Die Tiefzinspolitik der letzten Jahre hat Investitionen im Immobilienmarkt befeuert. Andere Anlageklassen hatten es in diesem Umfeld schwer. Inflation und steigende Zinsen haben zu einem Stimmungsumschwung geführt.
Wenn Werte ohne Leistung geschaffen werden, dann sollten Anleger hellhörig werden. Dessen sind sich die Immobilieninvestoren seit geraumer Zeit bewusst. Dennoch wurde über Jahre Kapital in Immobilienanlagen gepumpt. Auslöser war die Nullzinspolitik. Treiber waren optionsbasiertes Handeln (TINA: There Is No Alternative) und verhaltensökonomische Faktoren. Man wollte nichts verpassen und überhaupt, wer wusste denn schon, wann die Veränderung kommt.
Und dann kam Sie, die Veränderung. In Form der Inflation, die wir immer noch zu verstehen suchen. Die Leitzinsen wurden wie schon immer zur Bekämpfung des Schreckgespenstes angehoben und weg war sie, die TINA.
In kürzester Zeit standen (risikoadjustiert) liquidere Anlagen als Alternativen zu Immobilien zur Verfügung. Gleichzeitig sanken zins- und erwartungsgetrieben die Zeitwerte der Unternehmen. Damit stieg die Immobilienquote in den Multi-Asset-Portfolios.
Stimmungsumschwung durch Zinswende
Der Stimmungsumschwung der Immobilienanleger begann mit der Zinswende im Juni 2022. Als Resultat stürzte der damalige Swiss Real Estate Sentiment Index um drastische -96.2 Punkte zum Vorjahr auf den bisherigen Tiefstwert von -32.5 Punkten.
Doch die Stimmungslage wird noch trister. Für die kommenden zwölf Monate sind die Erwartungen für die wirtschaftliche Entwicklung mit -32.4 Punkten zwar ein wenig optimistischer als im Vorjahr (-51.4 Pt.), aber eine deutlich negative Einschätzung der Preisentwicklung über alle Immobiliensegmente von -88.6 Punkten (Vorjahr: -27.7 Pt.) drückt den sresi auf ein neues Allzeittief von -77.4 Punkten.
Alle Immobiliensegmente, Lagen und Regionen betroffen
Zum ersten Mal überhaupt sind die Preiserwartungen für alle Immobiliensegmente negativ. Auch die Preisentwicklungen der unterschiedlichen Lagekriterien wird insgesamt negativ eingeschätzt. Das trifft nun erstmals auch für zentrale Lagen zu.

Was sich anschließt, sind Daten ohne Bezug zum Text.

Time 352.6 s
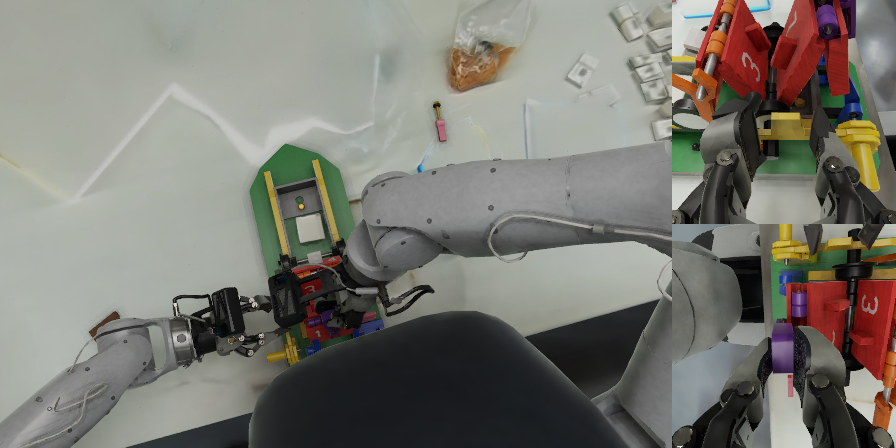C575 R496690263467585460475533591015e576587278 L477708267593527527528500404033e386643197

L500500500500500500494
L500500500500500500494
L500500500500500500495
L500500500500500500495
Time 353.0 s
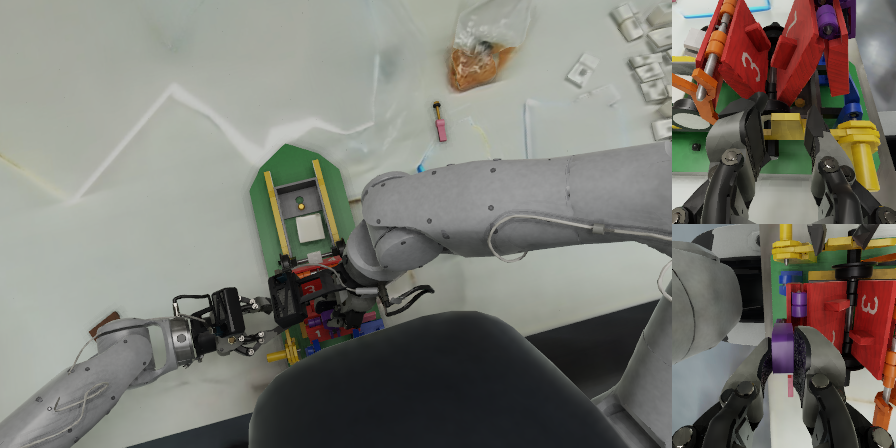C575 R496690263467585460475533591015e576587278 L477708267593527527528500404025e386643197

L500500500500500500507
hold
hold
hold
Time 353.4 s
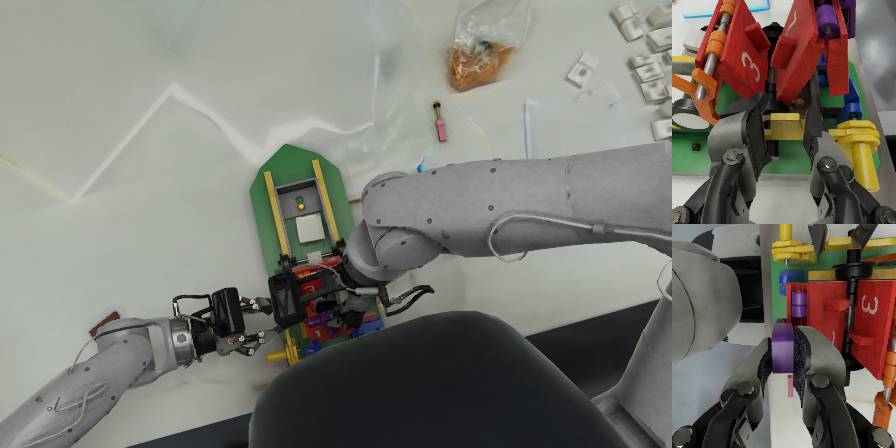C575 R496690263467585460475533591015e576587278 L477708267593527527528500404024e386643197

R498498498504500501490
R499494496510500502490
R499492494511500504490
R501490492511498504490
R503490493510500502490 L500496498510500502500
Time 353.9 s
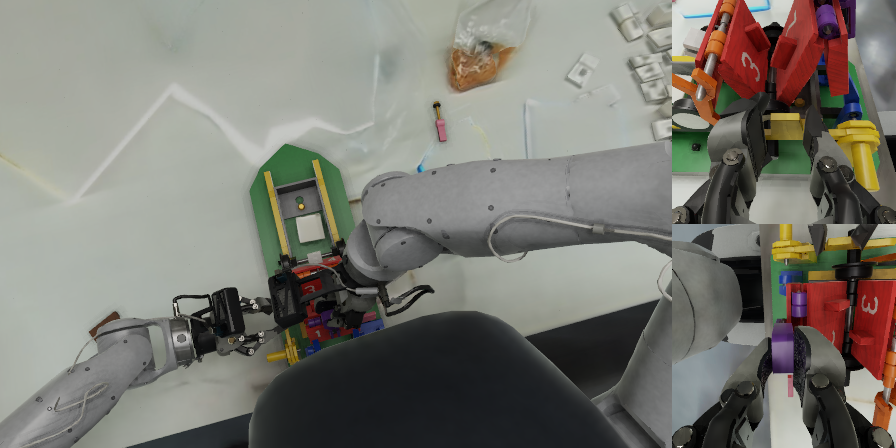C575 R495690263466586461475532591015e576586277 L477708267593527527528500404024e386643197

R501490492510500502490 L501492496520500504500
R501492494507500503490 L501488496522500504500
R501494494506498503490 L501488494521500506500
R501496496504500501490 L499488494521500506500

Weder in den Grossregionen noch in den Wirtschaftszentren werden noch Preissteigerungen vorausgesagt. Im Vorjahr hatten die Befragten immerhin für die Genferseeregion, Zürich und einen Teil der Zentralschweiz noch positive Preiserwartungen.
Auswirkung auf die Werte?
Eine Frage, welche durch die sresi-Umfrage nicht beantwortet werden kann: Sinken nun auch die Werte in den Portfolios?
Die Wertentwicklung und -beständigkeit hängt von verschiedenen Faktoren ab. So sind die Anlageportfolios in Bezug auf Zeitraum des Portfolioaufbaus, Nutzung, Nutzer, Vertragsverhältnisse, geografische Verteilung, Lage- und Liegenschaftsqualität, Potenziale und selbstverständlich auch die implizite Diversifikation und die Anlagestrategie schwer zu vergleichen. Kommt hinzu, dass unterschiedliche Bewertungsansätze im Rahmen der regulatorischen Vorgaben einen Vergleich zusätzlich erschweren.
Dennoch ist das Sentiment von Investoren und Bewerterinnen ein Indikator für mögliche zukünftige Wertentwicklungen. Denn wenn der Transaktionsmarkt, von dem sich (auch) die Marktwerte ableiten lassen, aufgrund der Stimmungslage dreht, was bereits beobachtet wird, dann hat dies indirekt Auswirkungen auf Bestandswerte.